Bach, Bryan, and Brahms from 8 to 10 p.m. at Harvard’s John Knowles Paine Concert Hall, 3 Oxford St., just north of Harvard Square and Harvard Yard. Free, but register here. The Bach Society Orchestra performs Bach’s Brandenburg Concerto No. 3, a world premiere of Courtney Bryan’s “Shedding Skin,” written in 2013 with the American Composer’s Orchestra; and Brahms’ Concerto for Violin and Cello in A Minor, Op. 102, with Katherine Woo on violin and Ethan Cobb on cello. Information is here.


Sunday

“The Bridges of Time” concert from 3 to 5 p.m. at the New School of Music, 25 Lowell St., West Cambridge. Free. The Amira Trio – Nelli Herskovitz-Jabotinsky on violin, Minghui Lin on  cello and Aleksandra Lvin playing piano – performs Mendelssohn’s Trio in C minor, Haydn’s “Gypsy” Trio, and Piazzolla’s “Four Seasons of Buenos Aires.” Information is here.

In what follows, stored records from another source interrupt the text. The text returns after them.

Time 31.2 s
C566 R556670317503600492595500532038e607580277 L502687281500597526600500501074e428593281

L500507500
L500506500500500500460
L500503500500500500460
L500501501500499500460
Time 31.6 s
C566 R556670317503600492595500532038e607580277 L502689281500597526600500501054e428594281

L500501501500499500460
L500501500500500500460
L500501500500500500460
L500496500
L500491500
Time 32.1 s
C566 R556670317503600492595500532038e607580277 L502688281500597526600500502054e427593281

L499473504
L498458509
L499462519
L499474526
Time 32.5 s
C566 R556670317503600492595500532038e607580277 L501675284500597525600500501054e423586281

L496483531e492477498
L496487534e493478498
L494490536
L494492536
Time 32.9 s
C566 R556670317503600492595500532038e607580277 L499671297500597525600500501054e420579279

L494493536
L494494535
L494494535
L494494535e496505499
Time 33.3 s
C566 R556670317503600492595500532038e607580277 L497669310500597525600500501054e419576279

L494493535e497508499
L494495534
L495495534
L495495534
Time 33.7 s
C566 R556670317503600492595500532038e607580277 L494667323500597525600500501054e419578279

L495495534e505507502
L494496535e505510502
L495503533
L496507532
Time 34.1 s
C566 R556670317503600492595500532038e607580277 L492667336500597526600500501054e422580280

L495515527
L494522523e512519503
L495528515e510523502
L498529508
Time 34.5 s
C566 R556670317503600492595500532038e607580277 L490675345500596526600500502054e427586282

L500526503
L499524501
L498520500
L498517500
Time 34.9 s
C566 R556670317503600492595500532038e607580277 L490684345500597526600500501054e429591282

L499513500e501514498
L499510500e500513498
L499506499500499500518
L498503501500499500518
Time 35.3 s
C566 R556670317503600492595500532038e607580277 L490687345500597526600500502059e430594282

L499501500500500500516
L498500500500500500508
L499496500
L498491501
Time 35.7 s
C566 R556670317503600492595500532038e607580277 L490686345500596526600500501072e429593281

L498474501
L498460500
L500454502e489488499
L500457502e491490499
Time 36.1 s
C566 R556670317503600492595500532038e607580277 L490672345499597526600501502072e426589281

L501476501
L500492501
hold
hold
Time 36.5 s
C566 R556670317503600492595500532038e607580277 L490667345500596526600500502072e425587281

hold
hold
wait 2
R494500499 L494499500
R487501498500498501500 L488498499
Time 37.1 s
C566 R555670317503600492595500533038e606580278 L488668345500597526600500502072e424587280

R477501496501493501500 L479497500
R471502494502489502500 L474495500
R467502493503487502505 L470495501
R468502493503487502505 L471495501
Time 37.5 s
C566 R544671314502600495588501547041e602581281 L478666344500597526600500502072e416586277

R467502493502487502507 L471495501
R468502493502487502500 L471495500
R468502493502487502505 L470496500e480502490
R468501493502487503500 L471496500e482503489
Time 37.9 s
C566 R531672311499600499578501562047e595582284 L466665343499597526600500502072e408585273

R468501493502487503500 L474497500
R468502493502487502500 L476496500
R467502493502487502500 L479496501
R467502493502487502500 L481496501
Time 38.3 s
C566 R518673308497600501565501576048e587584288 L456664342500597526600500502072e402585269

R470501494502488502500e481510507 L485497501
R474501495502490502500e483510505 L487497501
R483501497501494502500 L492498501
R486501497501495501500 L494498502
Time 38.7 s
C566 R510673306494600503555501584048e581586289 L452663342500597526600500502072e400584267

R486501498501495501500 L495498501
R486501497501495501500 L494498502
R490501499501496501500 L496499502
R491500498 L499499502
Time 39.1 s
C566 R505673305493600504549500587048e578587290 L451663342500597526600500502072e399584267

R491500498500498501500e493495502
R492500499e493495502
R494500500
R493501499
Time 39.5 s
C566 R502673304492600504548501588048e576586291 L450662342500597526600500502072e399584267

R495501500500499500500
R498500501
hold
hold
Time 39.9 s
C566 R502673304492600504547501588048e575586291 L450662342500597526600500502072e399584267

Beethoven’s birthday bash from 3 to 5 p.m. at the Sanders Theatre, 45 Quincy St., near Harvard Square. General admission is $20, but students with ID and people under 18 get in free. For Ludwig Van’s 250th, the Harvard-Radcliffe Orchestra performs “Leonore” Overture No. 3, Symphony No. 5 and his “Violin Concerto” with soloist Stella Chen. Information is here.

Rosie’s Place comedy benefit from 5:30 to 7 p.m. at The Comedy Studio, 1 Bow Market Way, Union Square, Somerville. Tickets are $12. The monthly benefit, this time for the Boston women’s shelter and hosted by Kindra Lansburg, with Phoebe Angle, Tooky Kavanagh, Emily Ruskowski, Katlin McFee and Laura Severse. Information is here.

Pindrop Sessions’ “Who We Are” from 7 to 10 p.m. at Aeronaut Brewing, 14 Tyler St., near Union Square, Somerville. General admission is $20 (with fees, $22.85). James Dargan and Reginald Mobley collaborates with the Handel & Haydn Society and Hipstory for a musical event that explores “the unity and diversity of music.” Information is here.